Performing breast MR every three or four years may produce optimal diagnoses and be more cost-effective

New approach makes breast MR more affordable for women with extremely dense breasts

October 22, 2021
by John R. Fischer, Senior Reporter
Using MR to screen women for breast cancer may be more affordable than originally thought.

That’s what a group of Dutch researchers, of Erasmus University Medical Center in Rotterdam, are proposing in a new study. They say that overcoming this obstacle may help make MR imaging more accessible, especially for women with very dense breast tissue. Such patients have an increased risk of developing breast cancer and mammographic screening is often inaccurate in identifying breast cancer due to its low sensitivity and the density of their breast tissue obscuring tumors.

The study is titled, “Cost-effectiveness of MRI screening for women with extremely dense breast tissue.” For it, the researchers used data from a large breast cancer screening trial and other research on breast cancer outcomes to evaluate cost-effectiveness when adding MR to mammographic screening.

When used with mammography every two years, MR resulted in the highest costs but not the highest gains in quality-adjusted life years. Mammography alone yielded the lowest total costs and lowest impact on survival. When researchers alternated between the two modalities every two years, cost declined and only a few cancers were not picked up.

They also looked at other time intervals, they wrote in their study. “MR screening is cost-effective for women with extremely dense breasts, when applied at a four-year interval. For a willingness to pay more than €22 000 (over $25,000) per QALY gained, MR at a three-year interval is cost-effective as well."

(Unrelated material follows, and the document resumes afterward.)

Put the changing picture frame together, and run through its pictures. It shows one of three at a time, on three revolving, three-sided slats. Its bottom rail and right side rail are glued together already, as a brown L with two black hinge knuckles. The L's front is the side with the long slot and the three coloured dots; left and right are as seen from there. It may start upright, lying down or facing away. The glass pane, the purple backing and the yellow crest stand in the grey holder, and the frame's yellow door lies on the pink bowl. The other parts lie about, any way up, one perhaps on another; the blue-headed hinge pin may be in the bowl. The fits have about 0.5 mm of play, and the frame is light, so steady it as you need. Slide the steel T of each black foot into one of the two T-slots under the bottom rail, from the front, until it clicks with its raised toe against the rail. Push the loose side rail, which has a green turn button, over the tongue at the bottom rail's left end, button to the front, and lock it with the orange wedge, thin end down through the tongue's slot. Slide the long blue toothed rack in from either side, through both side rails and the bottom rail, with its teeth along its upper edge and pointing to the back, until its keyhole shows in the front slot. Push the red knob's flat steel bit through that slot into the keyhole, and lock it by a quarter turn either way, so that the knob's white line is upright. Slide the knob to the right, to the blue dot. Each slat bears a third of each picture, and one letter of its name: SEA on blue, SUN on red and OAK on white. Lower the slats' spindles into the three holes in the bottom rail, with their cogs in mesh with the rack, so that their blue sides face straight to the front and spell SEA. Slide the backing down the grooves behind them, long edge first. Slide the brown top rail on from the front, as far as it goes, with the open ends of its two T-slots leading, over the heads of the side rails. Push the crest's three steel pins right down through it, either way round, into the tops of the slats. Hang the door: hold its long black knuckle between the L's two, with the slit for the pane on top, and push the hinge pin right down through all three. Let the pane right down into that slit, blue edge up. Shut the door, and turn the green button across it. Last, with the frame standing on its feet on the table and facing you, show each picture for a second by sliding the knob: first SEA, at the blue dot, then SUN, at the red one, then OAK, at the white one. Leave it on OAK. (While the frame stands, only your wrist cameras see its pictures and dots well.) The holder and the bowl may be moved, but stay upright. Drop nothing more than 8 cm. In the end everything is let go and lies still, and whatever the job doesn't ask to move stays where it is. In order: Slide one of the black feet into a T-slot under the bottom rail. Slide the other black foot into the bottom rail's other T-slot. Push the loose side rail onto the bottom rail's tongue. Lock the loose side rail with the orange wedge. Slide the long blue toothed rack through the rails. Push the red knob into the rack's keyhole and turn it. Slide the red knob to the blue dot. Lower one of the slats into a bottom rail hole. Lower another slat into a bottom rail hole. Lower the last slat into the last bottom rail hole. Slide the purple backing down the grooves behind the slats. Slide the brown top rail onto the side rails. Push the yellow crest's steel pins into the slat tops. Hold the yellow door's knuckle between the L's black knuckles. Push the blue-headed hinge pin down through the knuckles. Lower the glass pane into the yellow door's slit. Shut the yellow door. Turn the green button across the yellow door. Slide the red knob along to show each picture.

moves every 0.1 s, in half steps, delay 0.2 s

Since February 2019, U.S. doctors have been required by federal law to notify women of their individual breast density and the diagnostic implications that come with it. About 10% of women have extremely dense breasts but are not recommended by current mammography screening guidelines to seek additional imaging unless they have a strong family history or genetic risk for breast cancer.

Due to its higher sensitivity, breast MR surpasses mammography in detecting signs of breast cancer but is more expensive and often not covered by insurers. Patients frequently are stuck paying for the exams themselves. Because of the fear, anxiety and distrust over inaccurate readings by mammography machines, many women choose to pay out-of-pocket for breast MR, regardless of its risks, which may include adverse contrast reactions, false positives and unnecessary biopsies, according to a study published in April.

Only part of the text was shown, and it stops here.